天气比前几天更差。
云层压得更低了,像一床湿透的棉被盖在这排房子的头顶上,把光线全部吸走,只剩下一种灰白色的、没有温度的光。
风从街道的另一头灌进来,把地上的枯叶卷起来,在台阶上打了个旋,又落下去了。
季啸风穿着一件干净的白衬衫,外面套着黑色的神父袍。
袍子是熨过的,但熨得不好,前襟还有两道褶子。
他把十字架挂在脖子上,银色的链子在风中晃来晃去。
他的手里拿着一本圣经,不是教堂里那本破的,是新的——昨天下午他去小镇的书店买的,封面是黑色的皮革,书页是白色的,翻开来有一股油墨味。
季雨薇穿着修女服,头巾戴得很正,脸上化了一点妆——不是为了好看,是为了遮住眼袋和黑眼圈。

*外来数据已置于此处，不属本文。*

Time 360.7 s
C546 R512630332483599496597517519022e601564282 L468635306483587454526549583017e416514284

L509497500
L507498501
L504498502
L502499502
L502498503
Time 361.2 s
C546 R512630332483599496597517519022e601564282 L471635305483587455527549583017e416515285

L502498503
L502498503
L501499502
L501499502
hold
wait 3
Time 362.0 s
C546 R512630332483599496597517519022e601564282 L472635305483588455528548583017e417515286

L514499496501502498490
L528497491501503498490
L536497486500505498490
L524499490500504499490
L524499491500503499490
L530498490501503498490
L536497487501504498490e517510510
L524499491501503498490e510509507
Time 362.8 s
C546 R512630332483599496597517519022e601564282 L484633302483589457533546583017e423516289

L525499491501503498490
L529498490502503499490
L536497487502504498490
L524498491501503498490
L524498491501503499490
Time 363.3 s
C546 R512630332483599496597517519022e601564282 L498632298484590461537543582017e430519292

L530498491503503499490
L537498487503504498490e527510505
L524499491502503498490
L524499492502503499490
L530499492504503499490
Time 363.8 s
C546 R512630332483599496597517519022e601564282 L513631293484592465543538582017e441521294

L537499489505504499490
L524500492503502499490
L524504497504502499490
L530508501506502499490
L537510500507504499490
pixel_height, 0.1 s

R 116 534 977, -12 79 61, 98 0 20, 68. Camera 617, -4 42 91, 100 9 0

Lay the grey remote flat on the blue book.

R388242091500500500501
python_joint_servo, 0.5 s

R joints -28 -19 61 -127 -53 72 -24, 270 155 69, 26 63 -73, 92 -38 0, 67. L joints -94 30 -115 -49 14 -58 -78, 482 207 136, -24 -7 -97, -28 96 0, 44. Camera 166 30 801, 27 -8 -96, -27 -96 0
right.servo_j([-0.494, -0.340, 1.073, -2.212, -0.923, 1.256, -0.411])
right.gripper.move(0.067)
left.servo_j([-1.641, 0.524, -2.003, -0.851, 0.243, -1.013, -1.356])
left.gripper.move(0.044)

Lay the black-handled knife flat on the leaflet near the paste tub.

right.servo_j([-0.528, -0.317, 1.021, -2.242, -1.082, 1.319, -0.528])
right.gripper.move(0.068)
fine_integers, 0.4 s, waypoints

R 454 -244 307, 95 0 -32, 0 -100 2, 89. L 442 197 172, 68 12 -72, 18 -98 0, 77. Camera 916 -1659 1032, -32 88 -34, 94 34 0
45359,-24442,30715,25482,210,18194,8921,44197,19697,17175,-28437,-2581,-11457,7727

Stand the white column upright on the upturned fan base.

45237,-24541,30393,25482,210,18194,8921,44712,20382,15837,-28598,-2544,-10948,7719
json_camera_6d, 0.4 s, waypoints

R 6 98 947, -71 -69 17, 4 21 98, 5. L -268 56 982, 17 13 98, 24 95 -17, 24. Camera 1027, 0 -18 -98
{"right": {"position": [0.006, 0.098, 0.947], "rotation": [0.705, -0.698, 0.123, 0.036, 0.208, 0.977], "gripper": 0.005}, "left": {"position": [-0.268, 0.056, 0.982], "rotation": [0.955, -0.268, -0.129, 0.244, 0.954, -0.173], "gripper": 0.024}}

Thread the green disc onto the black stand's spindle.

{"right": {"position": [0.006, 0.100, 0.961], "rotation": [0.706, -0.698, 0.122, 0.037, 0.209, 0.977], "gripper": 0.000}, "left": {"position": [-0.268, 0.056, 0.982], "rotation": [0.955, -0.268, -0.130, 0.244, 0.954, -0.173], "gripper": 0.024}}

她手里拿着一个银色的香炉,炉子里点着乳香,青烟从炉盖的小孔里飘出来,被风一吹就散了。
诺曼站在最前面,风衣没系扣子,被风掀起来又落下去。
他的手里没有圣经,没有十字架,只有那个银色的怀表。
怀表的盖子打开了,指针还在逆时针转,从12往11、10、9的方向走,一圈一圈,永不停歇。
他走进去了。
季啸风和季雨薇跟在后面,三个人形成一个“品”字形——诺曼在前,两个人在后。
脚步声在门廊里回响,地板嘎吱嘎吱地叫,像在欢迎他们,又像在警告他们。
客厅里,一家人都在。
伊莉莎白站在壁炉前面,手里攥着那个木质的十字架,指节泛白。
史密斯的姿势和前几天一样——坐在单人沙发上,手放在膝盖上,眼睛盯着地板,
但今天他抬起头了,看着诺曼,眼神里有了一种前四天没有的东西:不是希望,是“终于有人来了”的释然。
艾里斯坐在餐桌旁,面前摆着一个没吃完的苹果。
苹果上有一个牙印,牙印的边缘已经发黄了,像是咬了一口之后就放在那里,再也没动过。
他的手指在桌面上敲,嗒嗒嗒,嗒嗒嗒,节奏比以前更快了。
艾莉坐在沙发上,怀里的洋娃娃换了一个姿势,被倒着抱,腿朝上,头朝下。
洋娃娃那个剩下一只纽扣的眼睛对着天花板,被灯光一照,反了一下光,像眨了一下眼。